思い出せないことをいつまでも思っているのは怖かった。知らない場所に辿りついたときどうすればいいのかがわからなかったから。
だからアメリカが安心したのはようやく走り出してからだった。そうしながらも抜け出すべきタイミングも辿るべきルートも身体が覚えていたことに失望しながらため息を重ねて、やがて問題のスポットにたどりついた瞬間に思わず漏らした声が意外に大きかったらしい。自転車置き場のバラック、常に放置されている鍵の錆びた自転車を動かすと現れるひとひとりがぎりぎり通れるくらいの隙間の前でふたりが同時に振り向いた。
「あれ、アメリカ?」
「およ、」
この遅いのにいつもの通りしっかり着こなした制服の上からトレンチコートを羽織ったフランスと、何故か腕まくりをしてカーディガンを手にかけているスペイン。
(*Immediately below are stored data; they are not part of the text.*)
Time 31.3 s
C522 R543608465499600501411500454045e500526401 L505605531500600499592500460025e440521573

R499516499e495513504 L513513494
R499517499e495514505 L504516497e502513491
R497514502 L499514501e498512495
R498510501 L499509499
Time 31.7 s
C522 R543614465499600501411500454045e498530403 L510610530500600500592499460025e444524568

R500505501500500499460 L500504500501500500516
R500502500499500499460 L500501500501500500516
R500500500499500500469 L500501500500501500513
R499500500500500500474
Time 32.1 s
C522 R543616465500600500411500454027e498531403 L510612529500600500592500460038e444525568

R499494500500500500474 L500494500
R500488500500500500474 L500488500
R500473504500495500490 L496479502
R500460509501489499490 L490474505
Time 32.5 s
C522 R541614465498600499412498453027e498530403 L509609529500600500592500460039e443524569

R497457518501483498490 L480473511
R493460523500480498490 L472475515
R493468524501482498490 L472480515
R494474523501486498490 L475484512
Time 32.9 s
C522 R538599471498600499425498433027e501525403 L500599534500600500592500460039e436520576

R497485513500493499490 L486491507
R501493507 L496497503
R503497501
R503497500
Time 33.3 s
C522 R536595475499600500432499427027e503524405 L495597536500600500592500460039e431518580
もう一度三人で顔を見合わせたあとで、スペインは口を開くなり、
「フランス、なんでこのがきんちょにとっておきを教えたん?」
「がきんちょッ?!」
「だってがきんちょだもん」
「なにおう!!!」
条件反射で身を乗り出したアメリカの前にフランスが立ちはだかって軽く肩を叩いたあと、スペインを振り返って呆れた口調になった。なぜか三人、狭くもない自転車置き場の中でくっついた恰好になっていたので、フランスの肩口からアメリカはしかめっ面をしてみせた。
「スペイン、ちょっと黙っててくれないかしら」
「えー」
「ここでちょっかいをかける意味が分からないわ、まったく」
「だって、そこにアメリカがいるんだもん」
「はいはいはいはい。それでアメリカ、あなたはこの時間に出かけるの?」
「この時間に戻ってきたひとたちに言われたくないんだけど」
「それはそれ、これはこれ」
「……いいから、そこ通してほしいんだけど」
「あら、私はべつにイギリスじゃないから、通さないつもりなんてちっともないわよ」
どうぞ、なんて笑いながら退いたのに何か言ってやろうと口を開きかけ、アメリカは不意に視界を掠めた光景に素早くまばたきを何度が繰り返した。スペインの手元のカーディガンが落ちそうになったのがきっかけだった。アメリカから見て左側にずれたフランスが右手でそれを取り上げたとき、ふたりはしっかり指と指を絡めていたのである。
惚けたようにその、手の持ち主に相応しくもないいっそこどもじみた繋ぎ方を眺めていると不意にフランスの笑い声が聞こえ、アメリカは弾かれたように顔を上げた。
「ま、あなたもしっかりやりなさい」
「いいから行こうよお、フランスー」
「こらこら、制服は伸びるから引っ張らないで」
「行ーこーうーよー」
「はいはい。じゃあね、アメリカ」
最後にアメリカへひらひらと手を振ったフランスの表情は、むしろどこか優しげだった。その一方でもうアメリカのことなんてすっかり忘れたようなそぶりのスペインと彼女が並んで、というよりはぴったりくっついて寮のほうに歩いていく後ろ姿をしばらくの間ぼんやりと眺める。勿論求めていた答えは分からなかったし、そもそも何が分からなかったのがよく分からなくなってアメリカはやはり走ることにした。